Bureaucracy Always Wins
Not going to get into the merits of the new "Future Combat Systems" proposal that the Pentagon's
cooking up right now. That's a post for another day. For now, there are far, far more urgent matters to attend to, namely Kevin Drum's
misguided praise for Donald Rumsfeld:
But whatever else you can say about Don Rumsfeld, one of his undoubted virtues is that he possesses the kind of bullheadedness it takes to force change on a recalcitrant military bureaucracy.
But no! He doesn't! He can't! Okay, deep breath. Recall back to 2001. Rumsfeld swept into the Pentagon expecting to usher in the newfangled
"Revolution in Military Affairs." New weapons, new management priorities, new missions, all of these very cool things were supposed to help Rumsfeld and his gang restructure and revamp the Pentagon's budget and take the military in a bold new direction. New, new, new. And indeed, Rumsfeld and Stephen Cambone and the rest ended up angering a lot of the top military personnel and marching all over various finely-polished boot toes, so naturally, the press assumed that the civilian leadership was actually
carrying out all those sweeping changes.
Sadly, 'twas not to be.

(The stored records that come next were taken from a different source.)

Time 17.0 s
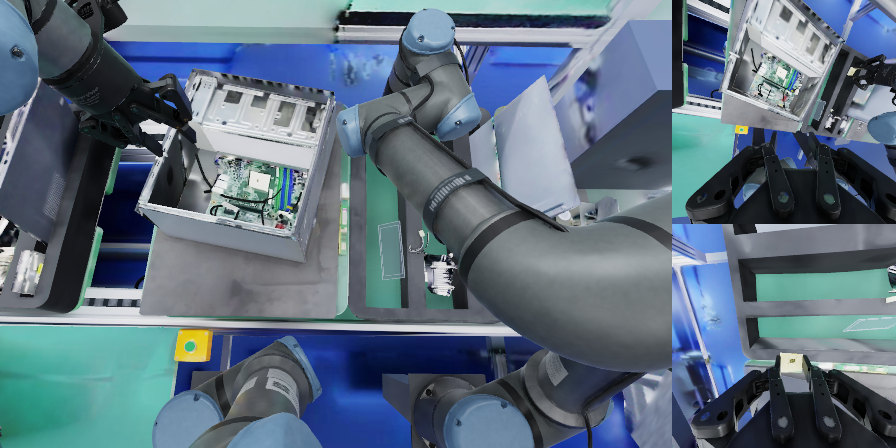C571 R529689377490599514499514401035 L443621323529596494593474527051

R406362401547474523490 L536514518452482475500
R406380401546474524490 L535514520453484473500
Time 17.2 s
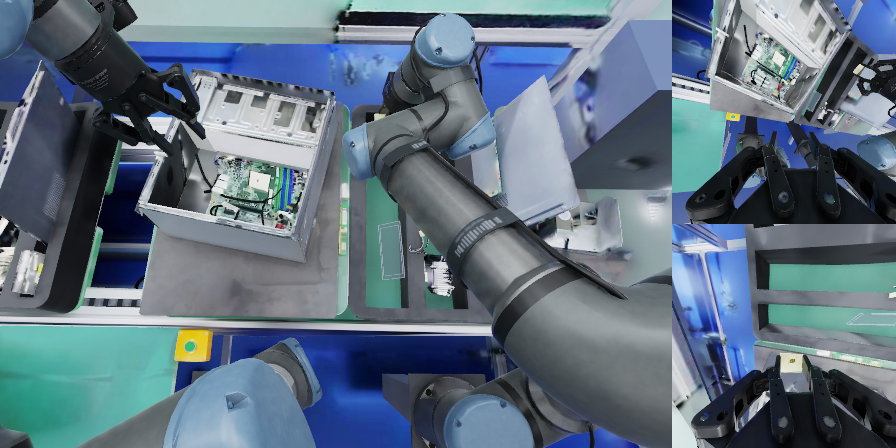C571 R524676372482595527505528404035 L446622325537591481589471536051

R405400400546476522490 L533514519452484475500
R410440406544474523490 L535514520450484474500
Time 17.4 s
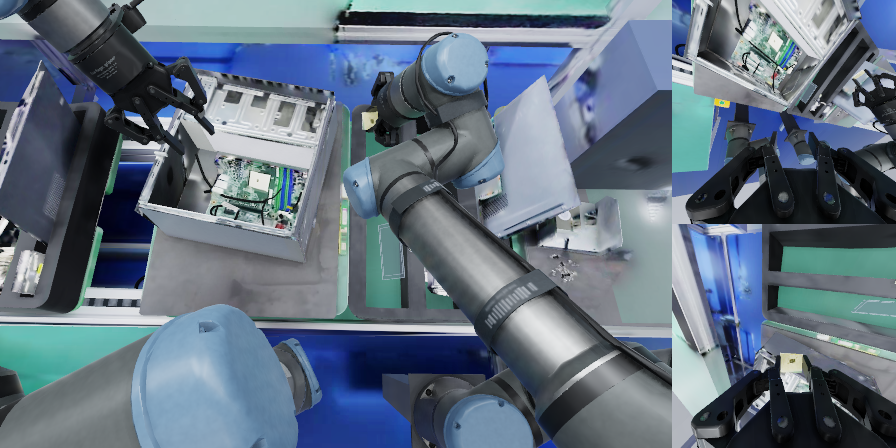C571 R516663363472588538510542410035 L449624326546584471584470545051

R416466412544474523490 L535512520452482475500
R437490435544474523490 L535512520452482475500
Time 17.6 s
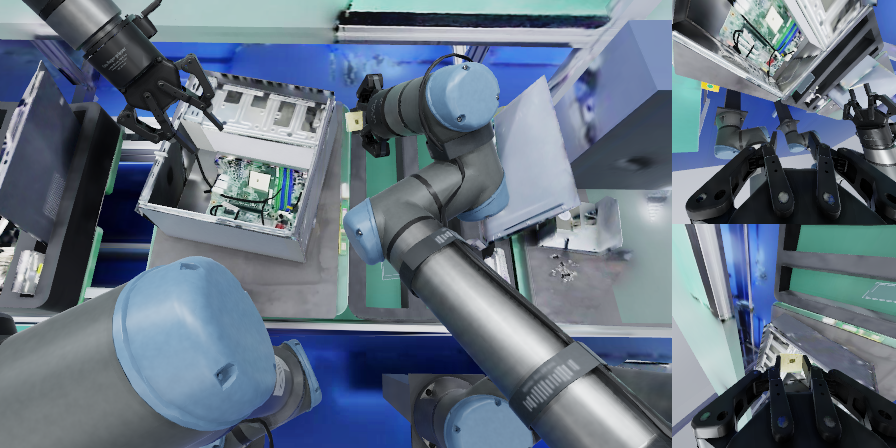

Last fall, the Center for Strategic and Budgetary Assessments took a look (
PDF) at the FY2005 budget and found that "the administration's defense plan fairly closely resembles those of the previous years, and the plan it inherited from the Clinton administration." There was a heap more money for missile defense and a few other nifty high-tech gadgets, but that's about it, nothing else had really changed. Each of the services (Army, Navy, Air Force), it seems, managed quite nicely to resist the budget axe, halting the revolution in its tracks. Rumsfeld fought the bureaucracy and the bureaucracy won.